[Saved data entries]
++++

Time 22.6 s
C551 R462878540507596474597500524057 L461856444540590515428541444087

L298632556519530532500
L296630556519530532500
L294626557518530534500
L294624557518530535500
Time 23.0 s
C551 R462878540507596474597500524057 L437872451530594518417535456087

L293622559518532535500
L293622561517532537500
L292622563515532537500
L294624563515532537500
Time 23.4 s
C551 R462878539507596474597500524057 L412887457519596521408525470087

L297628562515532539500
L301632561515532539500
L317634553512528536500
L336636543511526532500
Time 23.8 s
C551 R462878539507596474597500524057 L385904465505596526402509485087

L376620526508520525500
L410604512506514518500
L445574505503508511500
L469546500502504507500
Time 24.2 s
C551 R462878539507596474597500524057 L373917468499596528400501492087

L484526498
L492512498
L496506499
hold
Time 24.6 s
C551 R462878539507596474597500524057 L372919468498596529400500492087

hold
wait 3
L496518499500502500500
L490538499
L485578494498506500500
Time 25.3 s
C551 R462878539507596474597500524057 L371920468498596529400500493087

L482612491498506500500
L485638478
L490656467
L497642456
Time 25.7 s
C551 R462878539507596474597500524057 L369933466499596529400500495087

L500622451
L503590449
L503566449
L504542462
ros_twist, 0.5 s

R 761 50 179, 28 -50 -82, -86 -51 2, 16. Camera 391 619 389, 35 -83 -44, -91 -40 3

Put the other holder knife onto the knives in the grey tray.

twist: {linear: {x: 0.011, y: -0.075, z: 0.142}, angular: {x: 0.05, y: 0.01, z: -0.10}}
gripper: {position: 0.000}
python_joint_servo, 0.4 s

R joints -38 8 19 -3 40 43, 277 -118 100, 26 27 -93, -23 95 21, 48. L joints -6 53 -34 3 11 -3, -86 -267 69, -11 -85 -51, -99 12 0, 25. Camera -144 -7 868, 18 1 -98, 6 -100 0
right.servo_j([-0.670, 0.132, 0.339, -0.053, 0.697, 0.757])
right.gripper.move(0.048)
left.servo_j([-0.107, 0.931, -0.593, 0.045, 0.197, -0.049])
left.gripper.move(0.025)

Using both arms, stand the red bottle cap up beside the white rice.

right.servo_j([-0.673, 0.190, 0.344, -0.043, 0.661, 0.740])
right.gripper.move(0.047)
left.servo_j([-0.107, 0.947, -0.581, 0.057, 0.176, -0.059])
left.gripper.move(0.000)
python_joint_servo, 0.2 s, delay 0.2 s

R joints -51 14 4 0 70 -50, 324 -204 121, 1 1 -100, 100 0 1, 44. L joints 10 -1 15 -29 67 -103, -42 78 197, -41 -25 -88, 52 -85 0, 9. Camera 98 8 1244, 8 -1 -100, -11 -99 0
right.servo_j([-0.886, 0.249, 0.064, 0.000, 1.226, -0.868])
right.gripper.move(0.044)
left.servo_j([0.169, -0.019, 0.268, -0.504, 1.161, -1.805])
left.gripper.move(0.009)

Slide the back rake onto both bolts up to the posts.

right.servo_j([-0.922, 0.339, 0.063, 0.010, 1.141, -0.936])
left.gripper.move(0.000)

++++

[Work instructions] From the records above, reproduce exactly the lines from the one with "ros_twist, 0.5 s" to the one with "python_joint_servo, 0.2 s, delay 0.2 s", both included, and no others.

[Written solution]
ros_twist, 0.5 s

R 761 50 179, 28 -50 -82, -86 -51 2, 16. Camera 391 619 389, 35 -83 -44, -91 -40 3

Put the other holder knife onto the knives in the grey tray.

twist: {linear: {x: 0.011, y: -0.075, z: 0.142}, angular: {x: 0.05, y: 0.01, z: -0.10}}
gripper: {position: 0.000}
python_joint_servo, 0.4 s

R joints -38 8 19 -3 40 43, 277 -118 100, 26 27 -93, -23 95 21, 48. L joints -6 53 -34 3 11 -3, -86 -267 69, -11 -85 -51, -99 12 0, 25. Camera -144 -7 868, 18 1 -98, 6 -100 0
right.servo_j([-0.670, 0.132, 0.339, -0.053, 0.697, 0.757])
right.gripper.move(0.048)
left.servo_j([-0.107, 0.931, -0.593, 0.045, 0.197, -0.049])
left.gripper.move(0.025)

Using both arms, stand the red bottle cap up beside the white rice.

right.servo_j([-0.673, 0.190, 0.344, -0.043, 0.661, 0.740])
right.gripper.move(0.047)
left.servo_j([-0.107, 0.947, -0.581, 0.057, 0.176, -0.059])
left.gripper.move(0.000)
python_joint_servo, 0.2 s, delay 0.2 s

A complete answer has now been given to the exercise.